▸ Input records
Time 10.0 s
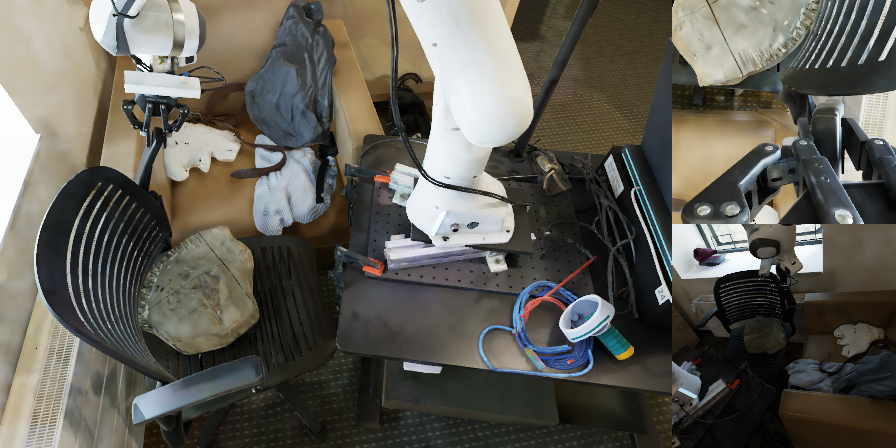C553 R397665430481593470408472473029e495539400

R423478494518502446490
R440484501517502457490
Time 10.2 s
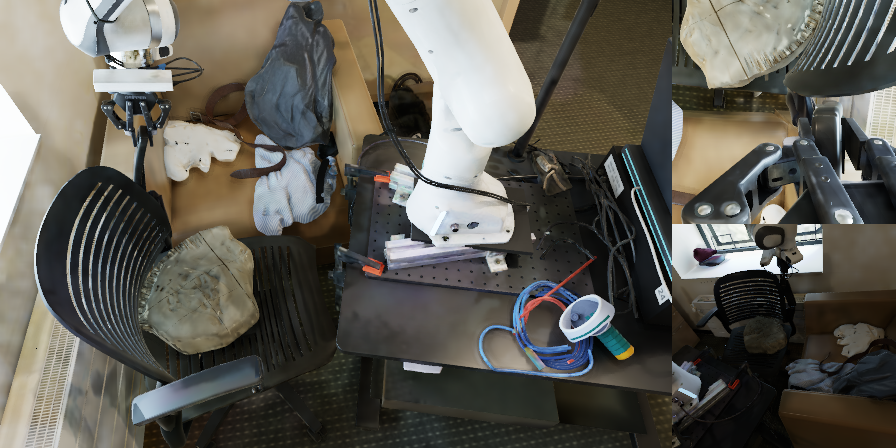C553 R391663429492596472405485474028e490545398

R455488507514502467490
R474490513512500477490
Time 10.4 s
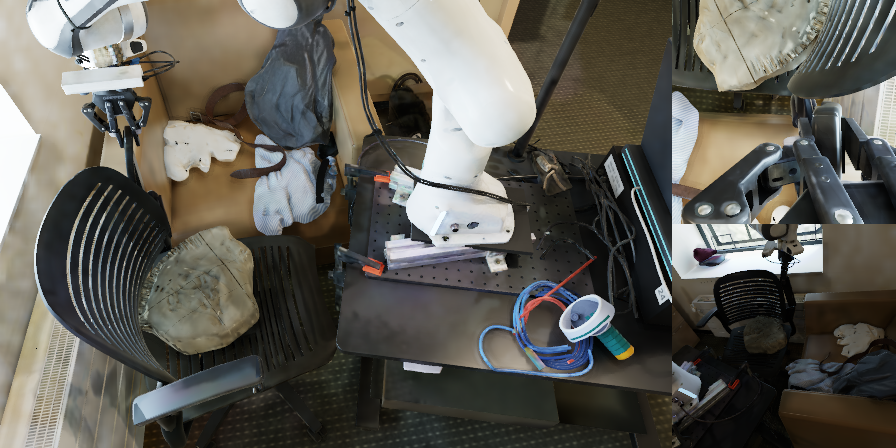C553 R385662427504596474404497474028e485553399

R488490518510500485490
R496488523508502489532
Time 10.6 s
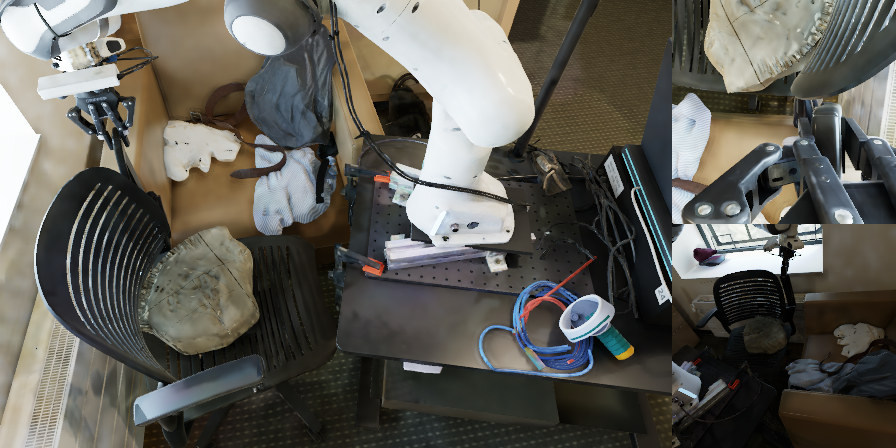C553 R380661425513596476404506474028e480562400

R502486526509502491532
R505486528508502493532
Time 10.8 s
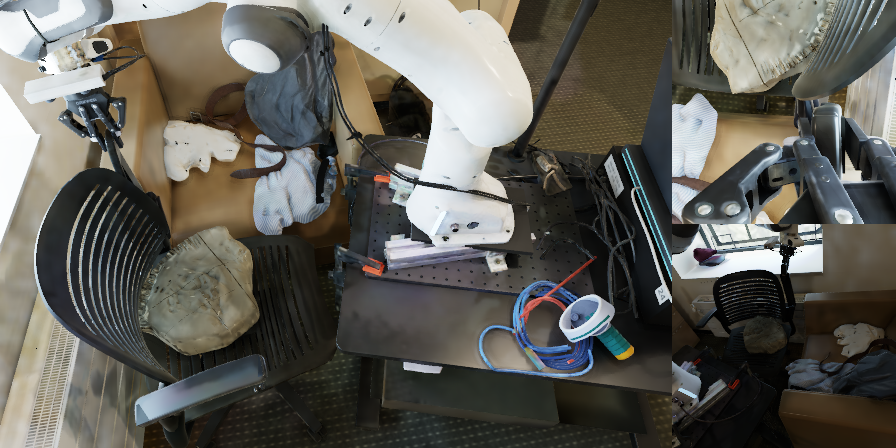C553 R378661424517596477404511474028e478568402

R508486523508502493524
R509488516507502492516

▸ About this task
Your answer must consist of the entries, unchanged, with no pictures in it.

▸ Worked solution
Time 10.0 s
C553 R397665430481593470408472473029e495539400

R423478494518502446490
R440484501517502457490
Time 10.2 s
C553 R391663429492596472405485474028e490545398

R455488507514502467490
R474490513512500477490
Time 10.4 s
C553 R385662427504596474404497474028e485553399

R488490518510500485490
R496488523508502489532
Time 10.6 s
C553 R380661425513596476404506474028e480562400

R502486526509502491532
R505486528508502493532
Time 10.8 s
C553 R378661424517596477404511474028e478568402

R508486523508502493524
R509488516507502492516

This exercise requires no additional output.